Он жил уединенно, в предместии города. Я приходил, когда мог удосужиться, к почтенному старцу и читал с ним авторов, поэтов греческих. Вскоре увидел я, что нашел клад в этом старике: он любил древнюю Грецию до исступления и, как я слышал, за это страстное обожание языческого времени и народа был в самой молодости притесняем начальниками своего ордена. Его употребляли как знающего и искусного профессора, приносившего честь обществу св. Игнатия, но не давали ему ходу в иерархии: он всегда оставался простым монахом. Это стеснение отнюдь его не огорчало; напротив, он радовался, что занятия духовные не мешали его любимым упражнениям. Жизнь отшельническая и беспрерывное занятие ума одним и тем же предметом неминуемо долженствовали подействовать на его душевные силы: он действительно помешался на греческом языке, утверждал, что нашел истинное греческое произношение и открыл настоящую мелодию древнего напева эллинов. Можно вообразить, как он обрадовался, нашедши во мне ученика прилежного и страстного. Я проводил у него целые утра. Старик с восторгом сообщал мне свои правила, наблюдения и открытия, но иногда в средине речи останавливался и, пристально посмотрев на меня, говорил: "Жаль!" Потом обращался опять к любимому предмету.

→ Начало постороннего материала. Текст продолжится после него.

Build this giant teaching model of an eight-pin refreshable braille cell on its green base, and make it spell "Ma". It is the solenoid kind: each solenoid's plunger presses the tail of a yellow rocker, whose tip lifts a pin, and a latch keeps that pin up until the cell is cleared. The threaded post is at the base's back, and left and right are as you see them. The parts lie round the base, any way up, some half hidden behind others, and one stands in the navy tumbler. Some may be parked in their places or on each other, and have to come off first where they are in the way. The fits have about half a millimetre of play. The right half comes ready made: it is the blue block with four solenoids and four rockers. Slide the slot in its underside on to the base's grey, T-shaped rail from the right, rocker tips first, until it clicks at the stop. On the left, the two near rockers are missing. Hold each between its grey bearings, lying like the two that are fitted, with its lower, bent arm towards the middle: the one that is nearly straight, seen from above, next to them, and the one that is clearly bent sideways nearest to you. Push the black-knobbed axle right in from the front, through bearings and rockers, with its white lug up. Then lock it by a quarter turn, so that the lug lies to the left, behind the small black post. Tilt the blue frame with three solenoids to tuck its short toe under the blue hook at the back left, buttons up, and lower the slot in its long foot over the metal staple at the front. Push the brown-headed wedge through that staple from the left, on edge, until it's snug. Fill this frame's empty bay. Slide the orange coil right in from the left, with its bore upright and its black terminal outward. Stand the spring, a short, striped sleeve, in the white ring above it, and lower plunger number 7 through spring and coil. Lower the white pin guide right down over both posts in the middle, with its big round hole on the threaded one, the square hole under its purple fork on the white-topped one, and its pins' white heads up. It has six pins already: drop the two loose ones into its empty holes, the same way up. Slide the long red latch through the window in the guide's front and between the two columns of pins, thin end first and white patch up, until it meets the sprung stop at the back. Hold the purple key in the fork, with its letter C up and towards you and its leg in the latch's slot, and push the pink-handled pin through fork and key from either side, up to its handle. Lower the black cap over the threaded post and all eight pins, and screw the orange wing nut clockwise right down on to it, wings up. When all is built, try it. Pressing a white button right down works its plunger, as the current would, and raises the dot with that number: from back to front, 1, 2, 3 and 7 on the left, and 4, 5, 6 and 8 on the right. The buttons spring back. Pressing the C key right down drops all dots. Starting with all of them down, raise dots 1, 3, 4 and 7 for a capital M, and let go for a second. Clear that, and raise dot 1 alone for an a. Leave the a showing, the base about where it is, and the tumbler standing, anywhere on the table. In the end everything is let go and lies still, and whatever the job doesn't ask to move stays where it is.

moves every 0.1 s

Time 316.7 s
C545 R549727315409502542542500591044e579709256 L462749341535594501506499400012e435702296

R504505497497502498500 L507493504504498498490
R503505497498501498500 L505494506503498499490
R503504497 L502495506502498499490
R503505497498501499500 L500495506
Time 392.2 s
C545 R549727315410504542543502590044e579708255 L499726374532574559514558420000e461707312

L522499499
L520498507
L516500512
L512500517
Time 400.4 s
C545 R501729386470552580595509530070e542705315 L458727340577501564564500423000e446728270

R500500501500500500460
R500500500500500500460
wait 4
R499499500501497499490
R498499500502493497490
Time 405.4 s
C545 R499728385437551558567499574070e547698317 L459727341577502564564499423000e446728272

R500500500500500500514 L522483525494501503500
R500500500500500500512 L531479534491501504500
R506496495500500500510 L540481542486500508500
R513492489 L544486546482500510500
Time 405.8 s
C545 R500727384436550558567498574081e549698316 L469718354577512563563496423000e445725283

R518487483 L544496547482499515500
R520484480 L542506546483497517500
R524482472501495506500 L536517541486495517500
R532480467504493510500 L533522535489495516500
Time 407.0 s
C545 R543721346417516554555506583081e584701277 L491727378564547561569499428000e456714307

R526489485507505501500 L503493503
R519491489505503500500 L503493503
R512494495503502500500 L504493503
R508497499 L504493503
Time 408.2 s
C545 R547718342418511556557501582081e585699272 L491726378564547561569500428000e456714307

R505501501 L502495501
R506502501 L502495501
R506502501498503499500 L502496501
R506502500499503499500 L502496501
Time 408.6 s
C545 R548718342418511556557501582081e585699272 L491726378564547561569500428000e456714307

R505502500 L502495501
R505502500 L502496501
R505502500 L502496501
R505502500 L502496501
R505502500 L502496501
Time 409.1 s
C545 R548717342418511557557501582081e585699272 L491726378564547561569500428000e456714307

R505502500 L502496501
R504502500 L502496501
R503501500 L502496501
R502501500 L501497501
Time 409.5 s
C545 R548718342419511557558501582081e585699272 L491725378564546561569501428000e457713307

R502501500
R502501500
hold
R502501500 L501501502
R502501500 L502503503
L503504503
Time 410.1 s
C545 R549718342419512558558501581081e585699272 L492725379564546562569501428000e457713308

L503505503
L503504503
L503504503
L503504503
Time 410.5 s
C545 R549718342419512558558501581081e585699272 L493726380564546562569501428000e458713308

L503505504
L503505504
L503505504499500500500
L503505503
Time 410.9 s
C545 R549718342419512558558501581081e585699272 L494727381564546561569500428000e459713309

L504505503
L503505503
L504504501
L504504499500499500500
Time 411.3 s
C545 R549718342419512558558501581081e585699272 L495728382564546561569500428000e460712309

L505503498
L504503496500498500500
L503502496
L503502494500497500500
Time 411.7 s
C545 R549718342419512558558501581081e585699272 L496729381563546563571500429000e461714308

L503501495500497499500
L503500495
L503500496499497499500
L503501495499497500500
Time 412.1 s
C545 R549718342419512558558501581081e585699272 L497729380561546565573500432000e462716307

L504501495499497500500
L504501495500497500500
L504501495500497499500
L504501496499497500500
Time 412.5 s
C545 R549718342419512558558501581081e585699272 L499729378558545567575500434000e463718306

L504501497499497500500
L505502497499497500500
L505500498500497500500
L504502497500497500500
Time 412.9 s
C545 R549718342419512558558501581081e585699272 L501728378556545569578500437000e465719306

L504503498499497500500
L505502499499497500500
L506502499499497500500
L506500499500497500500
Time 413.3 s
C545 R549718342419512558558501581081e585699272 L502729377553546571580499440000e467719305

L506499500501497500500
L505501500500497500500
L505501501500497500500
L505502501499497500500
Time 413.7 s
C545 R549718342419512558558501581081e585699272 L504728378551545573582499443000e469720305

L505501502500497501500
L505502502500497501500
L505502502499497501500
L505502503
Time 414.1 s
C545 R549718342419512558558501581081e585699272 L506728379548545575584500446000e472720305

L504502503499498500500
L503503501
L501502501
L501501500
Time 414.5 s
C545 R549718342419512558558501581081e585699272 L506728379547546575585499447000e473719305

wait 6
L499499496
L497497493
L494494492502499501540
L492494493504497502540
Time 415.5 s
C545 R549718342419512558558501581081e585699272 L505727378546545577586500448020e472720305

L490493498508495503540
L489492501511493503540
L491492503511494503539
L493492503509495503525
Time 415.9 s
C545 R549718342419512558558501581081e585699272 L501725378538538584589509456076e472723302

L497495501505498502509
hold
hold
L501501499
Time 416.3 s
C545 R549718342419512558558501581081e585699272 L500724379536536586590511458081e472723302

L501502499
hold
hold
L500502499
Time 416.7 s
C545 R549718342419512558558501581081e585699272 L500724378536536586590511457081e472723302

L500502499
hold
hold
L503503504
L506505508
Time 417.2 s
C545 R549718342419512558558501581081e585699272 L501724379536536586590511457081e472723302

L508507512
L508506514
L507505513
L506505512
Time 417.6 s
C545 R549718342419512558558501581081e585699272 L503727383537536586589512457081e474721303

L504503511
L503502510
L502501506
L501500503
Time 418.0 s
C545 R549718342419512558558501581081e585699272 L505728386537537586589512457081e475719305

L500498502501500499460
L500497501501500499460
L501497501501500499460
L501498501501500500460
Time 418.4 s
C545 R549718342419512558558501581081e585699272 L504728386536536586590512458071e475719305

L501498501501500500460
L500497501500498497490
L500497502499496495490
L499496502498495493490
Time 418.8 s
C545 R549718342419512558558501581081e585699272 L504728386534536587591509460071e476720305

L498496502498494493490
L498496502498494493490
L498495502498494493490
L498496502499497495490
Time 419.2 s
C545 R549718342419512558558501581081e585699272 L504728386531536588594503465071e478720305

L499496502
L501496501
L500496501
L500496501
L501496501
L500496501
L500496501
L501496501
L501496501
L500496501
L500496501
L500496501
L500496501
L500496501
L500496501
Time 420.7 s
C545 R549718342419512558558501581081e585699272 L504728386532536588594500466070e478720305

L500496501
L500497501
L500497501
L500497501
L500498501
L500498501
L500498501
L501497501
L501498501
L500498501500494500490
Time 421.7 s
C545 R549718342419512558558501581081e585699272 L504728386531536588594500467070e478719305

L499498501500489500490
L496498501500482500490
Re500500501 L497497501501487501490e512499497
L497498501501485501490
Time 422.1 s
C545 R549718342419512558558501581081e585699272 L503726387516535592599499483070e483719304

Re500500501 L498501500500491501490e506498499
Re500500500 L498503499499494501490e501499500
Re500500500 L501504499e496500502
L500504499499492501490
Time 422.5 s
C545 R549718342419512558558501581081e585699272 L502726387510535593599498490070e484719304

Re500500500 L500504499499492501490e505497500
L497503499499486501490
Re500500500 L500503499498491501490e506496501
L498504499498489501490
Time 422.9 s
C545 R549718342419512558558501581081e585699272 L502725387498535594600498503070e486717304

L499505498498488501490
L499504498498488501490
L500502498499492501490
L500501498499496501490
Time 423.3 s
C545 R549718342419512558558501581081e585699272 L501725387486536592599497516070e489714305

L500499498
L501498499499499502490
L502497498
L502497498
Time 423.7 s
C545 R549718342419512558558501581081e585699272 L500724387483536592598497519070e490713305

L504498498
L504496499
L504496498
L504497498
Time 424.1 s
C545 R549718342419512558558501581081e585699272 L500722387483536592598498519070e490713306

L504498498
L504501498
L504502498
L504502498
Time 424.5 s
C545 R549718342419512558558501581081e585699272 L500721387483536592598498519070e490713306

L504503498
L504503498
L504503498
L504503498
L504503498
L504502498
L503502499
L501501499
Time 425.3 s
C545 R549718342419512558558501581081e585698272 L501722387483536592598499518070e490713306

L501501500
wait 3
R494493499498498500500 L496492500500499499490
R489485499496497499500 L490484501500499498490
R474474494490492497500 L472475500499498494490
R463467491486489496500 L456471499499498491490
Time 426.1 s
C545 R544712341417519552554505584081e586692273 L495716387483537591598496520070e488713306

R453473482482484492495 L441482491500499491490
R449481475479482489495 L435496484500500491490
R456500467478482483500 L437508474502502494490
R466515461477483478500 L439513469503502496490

Я был бы еще вдвое прилежнее, если б одна мечта не отвлекала меня от древней Эллады. Я заметил в одно воскресенье в иезуитской церкви молодую, небогато одетую девицу, молившуюся с выражением глубокого чувства. Она стояла на коленях, обратясь к главному алтарю. Сначала не мог я видеть ее в лицо: гибкий стан, лебединая шея, херувимская головка – все обличало в ней красавицу. Я протеснился к ней сбоку и ждал окончания молитвы. Незнакомка приподнялась и обратилась к образу, висевшему на той стороне, где я стоял. Облик ангела, взгляд праведницы, слезы христианского умиления – поразили меня. Я едва не закричал, чуть не упал, удержавшись за перила ограды. Легкое дымчатое покрывало спустилось на прелестное лицо. Девица, преклонив еще раз колени пред алтарем, пошла из церкви, сопровождаемая другою женщиною. Я не смел следовать за нею. Неизвестная дотоле новая жизнь возникла в душе моей: все предметы облеклись в глазах моих радужными цветами; на лицах женщин искал я, чего и сам не знал, искал выражения лица незнакомки. Я искал и ее самой, но напрасно. В церкви она не являлась. Впрочем, как ни желал я увидеть ее еще раз, как ни горел нетерпением узнать, кто она, – душа моя довольствовалась воспоминанием: она питалась лицом божественным, явившимся на минуту и заронившим в нее искру вечного огня. И рассудок говорил мне, что я не должен доискиваться того, что благодетельное провидение, может быть, с умыслом, от меня скрывает: пусть одна душа наслаждается тем, что для души создано! Мечтания юных лет! Но стоит ли вся остальная существенная жизнь наша этих мгновенных мечтаний?